Segundo a Associação Dietética Norte Americana Borzekowiski Robinson, bastam apenas trinta segundos para uma marca influenciar uma criança. No Brasil, diferentemente de outros países como Suécia, Inglaterra, Bélgica, Estados Unidos, Alemanha, Canadá, Dinamarca, Irlanda, Holanda, Áustria, Itália, Grécia, Portugal e Noruega, não há nenhum regulamento que limite a publicidade dirigida ás crianças. Não há nenhum controle, ou seja, a publicidade é livre para visar apenas os lucros, sem ética e sem proteção á criança.
João José Werzbitzki escreve em seu blog (Blog do JJ Publicidade & Marketing) sobre o Neuromarketing, e conceitua: O Neuromarketing é um novo campo do marketing que visa compreender o comportamento do consumidor, os desejos, impulsos e motivações das pessoas através do estudo das reações neurológicas a determinados estímulos externos. É ainda uma nova ciência que busca, ainda mais, prever e controlar o comportamento do homem diante da publicidade.
Diante de pesquisas, como a do jornal acadêmico Neuron, da Baylor College of Medicine, em Houston, Texas. Realizaram um experimento com os refrigerantes Pepsi e Cola-Cola, que consistia em dois momentos distintos, o primeiro os experimentadores beberam os refrigerantes sem saber a marca das bebidas, e depois foi perguntado qual era o melhor, e a maioria respondeu Pepsi. Já em outro momento, no qual tinham conhecimento da marca, a maioria respondeu que Coca-Cola era o melhor. Ou seja, o resultado leva a crer que a preferência estava relacionada com a identificação da marca e não com o sabor. Diante deste exemplo, compreendemos as embalagens de bolachas, salgadinhos, refrigerantes, entre outros, que são dirigidos para as crianças, com desenhos animados, coloridos, etc. Estes alimentos chamam a atenção da criança não só pelo sabor, mas principalmente pela sua embalagem, pela sua marca.

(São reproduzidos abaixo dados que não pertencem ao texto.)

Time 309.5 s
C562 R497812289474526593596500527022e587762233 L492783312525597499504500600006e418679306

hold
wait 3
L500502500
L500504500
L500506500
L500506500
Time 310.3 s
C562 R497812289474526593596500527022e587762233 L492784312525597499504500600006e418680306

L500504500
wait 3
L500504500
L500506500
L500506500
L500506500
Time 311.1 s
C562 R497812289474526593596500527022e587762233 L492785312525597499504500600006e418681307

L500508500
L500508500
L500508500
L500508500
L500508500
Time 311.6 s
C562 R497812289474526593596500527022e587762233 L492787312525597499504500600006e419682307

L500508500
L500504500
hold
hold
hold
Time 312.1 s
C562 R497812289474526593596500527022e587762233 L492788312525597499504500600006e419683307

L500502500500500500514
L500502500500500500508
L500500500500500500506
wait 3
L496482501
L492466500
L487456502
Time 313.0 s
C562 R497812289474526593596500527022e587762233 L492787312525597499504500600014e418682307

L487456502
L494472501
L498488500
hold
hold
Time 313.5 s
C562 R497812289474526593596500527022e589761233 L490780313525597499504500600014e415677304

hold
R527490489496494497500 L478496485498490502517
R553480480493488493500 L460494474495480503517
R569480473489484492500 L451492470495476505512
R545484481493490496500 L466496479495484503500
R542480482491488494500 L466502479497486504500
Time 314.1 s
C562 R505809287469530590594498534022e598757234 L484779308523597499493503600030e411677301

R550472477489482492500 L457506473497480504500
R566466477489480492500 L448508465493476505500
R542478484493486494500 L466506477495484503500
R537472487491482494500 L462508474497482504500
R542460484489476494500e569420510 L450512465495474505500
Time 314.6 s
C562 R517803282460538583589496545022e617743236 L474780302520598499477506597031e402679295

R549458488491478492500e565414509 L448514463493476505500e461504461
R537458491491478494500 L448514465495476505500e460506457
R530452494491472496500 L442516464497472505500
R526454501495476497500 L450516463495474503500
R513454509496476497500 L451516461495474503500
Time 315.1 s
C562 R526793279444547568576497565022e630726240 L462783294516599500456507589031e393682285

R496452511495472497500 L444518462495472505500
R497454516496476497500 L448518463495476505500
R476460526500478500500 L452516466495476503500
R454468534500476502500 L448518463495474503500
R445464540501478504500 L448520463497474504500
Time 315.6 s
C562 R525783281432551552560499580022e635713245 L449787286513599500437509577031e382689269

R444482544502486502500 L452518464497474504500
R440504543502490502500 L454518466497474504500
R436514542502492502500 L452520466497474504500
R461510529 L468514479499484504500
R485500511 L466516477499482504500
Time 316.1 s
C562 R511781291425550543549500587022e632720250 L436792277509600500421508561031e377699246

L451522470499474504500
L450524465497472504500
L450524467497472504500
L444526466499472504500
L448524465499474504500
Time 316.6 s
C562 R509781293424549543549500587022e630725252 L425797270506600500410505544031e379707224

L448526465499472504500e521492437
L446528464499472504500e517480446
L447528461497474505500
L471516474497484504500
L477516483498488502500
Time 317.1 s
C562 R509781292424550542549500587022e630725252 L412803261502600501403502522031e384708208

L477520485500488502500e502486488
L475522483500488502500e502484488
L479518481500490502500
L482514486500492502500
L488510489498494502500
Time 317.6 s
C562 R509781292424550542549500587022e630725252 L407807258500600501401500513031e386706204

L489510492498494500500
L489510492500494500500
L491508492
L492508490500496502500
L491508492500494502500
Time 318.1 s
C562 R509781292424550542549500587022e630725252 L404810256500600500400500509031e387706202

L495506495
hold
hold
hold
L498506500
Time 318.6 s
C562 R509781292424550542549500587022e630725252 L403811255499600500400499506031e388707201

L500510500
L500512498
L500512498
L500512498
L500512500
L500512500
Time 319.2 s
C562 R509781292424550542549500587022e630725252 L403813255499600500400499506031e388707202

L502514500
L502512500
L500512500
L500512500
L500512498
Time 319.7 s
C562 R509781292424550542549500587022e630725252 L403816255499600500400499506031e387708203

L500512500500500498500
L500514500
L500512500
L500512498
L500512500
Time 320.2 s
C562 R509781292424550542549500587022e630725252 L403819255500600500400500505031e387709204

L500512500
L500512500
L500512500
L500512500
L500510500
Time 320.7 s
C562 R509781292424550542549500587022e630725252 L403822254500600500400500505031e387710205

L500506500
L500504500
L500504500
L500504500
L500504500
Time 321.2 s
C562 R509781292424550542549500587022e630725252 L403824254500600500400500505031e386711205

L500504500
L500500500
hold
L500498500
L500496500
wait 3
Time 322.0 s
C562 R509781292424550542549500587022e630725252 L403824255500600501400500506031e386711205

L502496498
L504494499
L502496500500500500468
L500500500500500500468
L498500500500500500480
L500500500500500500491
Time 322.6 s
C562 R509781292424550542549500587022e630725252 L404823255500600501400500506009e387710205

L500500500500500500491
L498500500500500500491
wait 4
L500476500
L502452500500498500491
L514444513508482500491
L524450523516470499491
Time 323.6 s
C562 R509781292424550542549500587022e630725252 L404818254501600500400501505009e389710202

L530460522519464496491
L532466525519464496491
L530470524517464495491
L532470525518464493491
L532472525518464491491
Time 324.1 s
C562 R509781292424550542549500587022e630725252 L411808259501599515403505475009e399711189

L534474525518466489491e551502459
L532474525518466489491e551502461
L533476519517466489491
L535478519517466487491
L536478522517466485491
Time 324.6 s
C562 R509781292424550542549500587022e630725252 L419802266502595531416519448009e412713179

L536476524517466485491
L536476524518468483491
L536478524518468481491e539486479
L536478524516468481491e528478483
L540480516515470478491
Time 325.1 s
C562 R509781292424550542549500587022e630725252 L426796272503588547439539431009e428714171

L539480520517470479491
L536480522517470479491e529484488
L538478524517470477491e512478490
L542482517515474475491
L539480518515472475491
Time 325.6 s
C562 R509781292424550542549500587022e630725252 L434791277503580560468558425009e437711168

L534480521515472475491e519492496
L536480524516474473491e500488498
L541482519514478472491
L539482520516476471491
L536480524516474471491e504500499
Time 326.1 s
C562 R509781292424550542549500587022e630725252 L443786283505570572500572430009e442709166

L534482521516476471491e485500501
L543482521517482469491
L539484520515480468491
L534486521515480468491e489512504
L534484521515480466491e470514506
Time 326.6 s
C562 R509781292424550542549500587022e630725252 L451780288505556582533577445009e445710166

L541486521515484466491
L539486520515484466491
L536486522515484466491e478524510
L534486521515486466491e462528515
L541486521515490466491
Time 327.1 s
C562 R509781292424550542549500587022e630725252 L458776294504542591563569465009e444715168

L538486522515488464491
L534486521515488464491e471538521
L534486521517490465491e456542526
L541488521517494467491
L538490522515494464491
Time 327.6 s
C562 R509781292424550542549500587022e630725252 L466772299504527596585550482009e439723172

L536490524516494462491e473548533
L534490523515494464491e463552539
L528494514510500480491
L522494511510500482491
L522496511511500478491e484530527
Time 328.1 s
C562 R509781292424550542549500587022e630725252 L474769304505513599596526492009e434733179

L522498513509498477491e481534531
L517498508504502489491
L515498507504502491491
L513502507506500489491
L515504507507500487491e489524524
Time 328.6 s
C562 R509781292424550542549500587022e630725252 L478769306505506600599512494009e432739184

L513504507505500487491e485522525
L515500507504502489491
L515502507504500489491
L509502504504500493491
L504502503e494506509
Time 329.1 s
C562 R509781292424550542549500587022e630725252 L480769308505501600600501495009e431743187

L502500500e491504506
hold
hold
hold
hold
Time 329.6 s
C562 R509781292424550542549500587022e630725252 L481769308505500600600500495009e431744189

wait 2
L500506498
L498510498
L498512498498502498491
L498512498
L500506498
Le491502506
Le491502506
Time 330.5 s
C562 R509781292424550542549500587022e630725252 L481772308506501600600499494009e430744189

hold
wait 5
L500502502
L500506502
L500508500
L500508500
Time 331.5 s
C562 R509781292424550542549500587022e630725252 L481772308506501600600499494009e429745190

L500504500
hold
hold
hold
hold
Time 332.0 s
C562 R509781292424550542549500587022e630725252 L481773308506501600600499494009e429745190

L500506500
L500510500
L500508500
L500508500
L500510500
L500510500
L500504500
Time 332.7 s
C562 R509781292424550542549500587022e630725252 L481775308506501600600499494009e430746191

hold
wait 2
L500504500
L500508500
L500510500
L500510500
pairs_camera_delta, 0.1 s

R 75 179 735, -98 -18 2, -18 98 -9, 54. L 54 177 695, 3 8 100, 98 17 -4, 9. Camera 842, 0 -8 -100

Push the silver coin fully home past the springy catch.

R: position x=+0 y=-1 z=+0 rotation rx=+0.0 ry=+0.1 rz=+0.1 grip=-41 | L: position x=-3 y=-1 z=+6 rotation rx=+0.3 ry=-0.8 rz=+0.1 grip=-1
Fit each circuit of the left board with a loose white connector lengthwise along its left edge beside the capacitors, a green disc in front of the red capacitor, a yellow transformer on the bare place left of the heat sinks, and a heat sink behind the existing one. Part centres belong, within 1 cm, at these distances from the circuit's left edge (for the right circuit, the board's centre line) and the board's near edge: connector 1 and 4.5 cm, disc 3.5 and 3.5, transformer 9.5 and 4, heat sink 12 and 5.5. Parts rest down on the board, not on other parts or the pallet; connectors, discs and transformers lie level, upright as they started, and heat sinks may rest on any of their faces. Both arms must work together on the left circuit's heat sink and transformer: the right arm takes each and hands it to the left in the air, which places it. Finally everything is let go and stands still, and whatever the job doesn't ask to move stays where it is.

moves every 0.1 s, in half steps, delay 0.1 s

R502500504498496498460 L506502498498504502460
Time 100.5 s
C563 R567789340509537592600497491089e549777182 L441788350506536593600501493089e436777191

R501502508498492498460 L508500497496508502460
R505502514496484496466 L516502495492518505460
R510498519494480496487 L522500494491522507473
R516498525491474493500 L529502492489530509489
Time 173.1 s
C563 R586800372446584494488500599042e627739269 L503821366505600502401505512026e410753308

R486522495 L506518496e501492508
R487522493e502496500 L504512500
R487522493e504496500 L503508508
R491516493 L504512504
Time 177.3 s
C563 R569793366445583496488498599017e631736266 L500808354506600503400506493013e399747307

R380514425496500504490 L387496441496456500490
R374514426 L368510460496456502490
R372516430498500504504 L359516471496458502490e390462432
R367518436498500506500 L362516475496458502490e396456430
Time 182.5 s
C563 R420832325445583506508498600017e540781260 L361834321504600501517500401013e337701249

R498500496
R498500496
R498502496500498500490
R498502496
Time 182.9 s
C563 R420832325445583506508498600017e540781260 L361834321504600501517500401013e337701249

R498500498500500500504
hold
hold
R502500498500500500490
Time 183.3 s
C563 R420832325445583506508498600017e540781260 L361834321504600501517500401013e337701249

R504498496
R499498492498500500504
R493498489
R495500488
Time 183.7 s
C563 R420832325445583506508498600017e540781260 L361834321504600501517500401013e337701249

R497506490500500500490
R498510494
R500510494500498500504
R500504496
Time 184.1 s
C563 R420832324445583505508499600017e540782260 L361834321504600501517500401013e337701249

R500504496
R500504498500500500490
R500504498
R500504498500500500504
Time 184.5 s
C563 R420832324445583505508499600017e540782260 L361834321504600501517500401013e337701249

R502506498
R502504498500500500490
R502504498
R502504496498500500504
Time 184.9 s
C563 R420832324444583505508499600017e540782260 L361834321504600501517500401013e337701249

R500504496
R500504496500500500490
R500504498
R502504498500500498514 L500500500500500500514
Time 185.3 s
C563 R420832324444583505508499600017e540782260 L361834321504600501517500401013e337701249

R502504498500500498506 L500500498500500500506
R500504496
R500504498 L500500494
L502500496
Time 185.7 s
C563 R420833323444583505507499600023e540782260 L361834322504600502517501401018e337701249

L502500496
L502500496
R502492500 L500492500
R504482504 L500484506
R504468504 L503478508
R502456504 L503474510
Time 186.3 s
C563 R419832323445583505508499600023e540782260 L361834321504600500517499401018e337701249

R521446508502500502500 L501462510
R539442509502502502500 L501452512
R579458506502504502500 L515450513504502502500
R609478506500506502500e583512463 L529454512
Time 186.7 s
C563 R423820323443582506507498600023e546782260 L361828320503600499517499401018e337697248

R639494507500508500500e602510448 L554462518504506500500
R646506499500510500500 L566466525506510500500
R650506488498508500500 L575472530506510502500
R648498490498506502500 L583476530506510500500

O cenário brasileiro se encontra em completa inversão de papeis, a realidade adulta torna-se também realidade infantil, e assim segue roubando a infância ou tornando-a mais complexa e dificultando seu desenvolvimento, como por exemplo, estimulando a obesidade infantil, erotização precoce, consumo precoce de tabaco e álcool, estresse familiar, banalização da agressividade e violência, estimulando a competição e a desigualdade social. De acordo com a perspectiva sócio-histórica de Vygotsky, o homem é produto da interação social. É preciso, portanto, de uma reestruturação no cenário social brasileiro.